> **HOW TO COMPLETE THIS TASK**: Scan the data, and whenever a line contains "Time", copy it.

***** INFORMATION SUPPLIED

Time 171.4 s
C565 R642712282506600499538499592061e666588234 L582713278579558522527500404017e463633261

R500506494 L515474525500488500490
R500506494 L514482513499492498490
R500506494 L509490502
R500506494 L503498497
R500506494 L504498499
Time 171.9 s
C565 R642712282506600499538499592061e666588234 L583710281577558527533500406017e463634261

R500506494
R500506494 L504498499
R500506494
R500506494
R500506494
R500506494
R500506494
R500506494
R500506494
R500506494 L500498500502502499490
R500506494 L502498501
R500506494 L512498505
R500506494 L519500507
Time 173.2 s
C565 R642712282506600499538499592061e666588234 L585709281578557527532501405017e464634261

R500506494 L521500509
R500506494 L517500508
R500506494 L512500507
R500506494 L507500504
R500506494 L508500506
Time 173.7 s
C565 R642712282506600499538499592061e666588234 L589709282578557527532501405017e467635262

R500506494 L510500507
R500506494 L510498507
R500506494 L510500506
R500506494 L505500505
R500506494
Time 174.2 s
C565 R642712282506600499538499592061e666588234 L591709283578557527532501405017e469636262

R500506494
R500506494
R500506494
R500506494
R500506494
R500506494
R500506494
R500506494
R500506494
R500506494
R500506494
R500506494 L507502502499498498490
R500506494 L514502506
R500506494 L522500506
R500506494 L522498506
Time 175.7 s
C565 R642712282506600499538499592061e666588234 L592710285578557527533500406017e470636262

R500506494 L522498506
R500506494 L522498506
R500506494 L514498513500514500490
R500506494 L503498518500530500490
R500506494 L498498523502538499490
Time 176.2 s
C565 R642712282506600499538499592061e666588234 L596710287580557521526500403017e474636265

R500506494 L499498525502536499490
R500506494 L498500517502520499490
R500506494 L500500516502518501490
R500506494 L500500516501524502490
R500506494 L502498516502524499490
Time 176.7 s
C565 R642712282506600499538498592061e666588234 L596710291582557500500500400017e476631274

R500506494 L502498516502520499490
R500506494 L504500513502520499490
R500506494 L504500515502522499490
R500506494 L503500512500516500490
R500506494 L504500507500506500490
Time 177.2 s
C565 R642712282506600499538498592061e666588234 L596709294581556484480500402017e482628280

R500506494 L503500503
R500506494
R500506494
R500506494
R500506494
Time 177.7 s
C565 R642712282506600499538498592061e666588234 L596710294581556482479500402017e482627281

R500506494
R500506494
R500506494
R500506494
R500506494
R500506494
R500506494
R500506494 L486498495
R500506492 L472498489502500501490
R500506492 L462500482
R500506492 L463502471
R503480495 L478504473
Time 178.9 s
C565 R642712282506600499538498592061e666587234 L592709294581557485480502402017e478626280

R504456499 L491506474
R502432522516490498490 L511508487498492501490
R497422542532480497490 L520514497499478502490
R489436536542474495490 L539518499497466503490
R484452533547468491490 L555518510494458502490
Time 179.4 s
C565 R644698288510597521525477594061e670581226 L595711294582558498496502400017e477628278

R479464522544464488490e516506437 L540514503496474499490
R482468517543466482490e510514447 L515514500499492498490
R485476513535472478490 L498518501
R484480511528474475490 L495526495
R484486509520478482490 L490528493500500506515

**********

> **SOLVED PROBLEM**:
Time 171.4 s
Time 171.9 s
Time 173.2 s
Time 173.7 s
Time 174.2 s
Time 175.7 s
Time 176.2 s
Time 176.7 s
Time 177.2 s
Time 177.7 s
Time 178.9 s
Time 179.4 s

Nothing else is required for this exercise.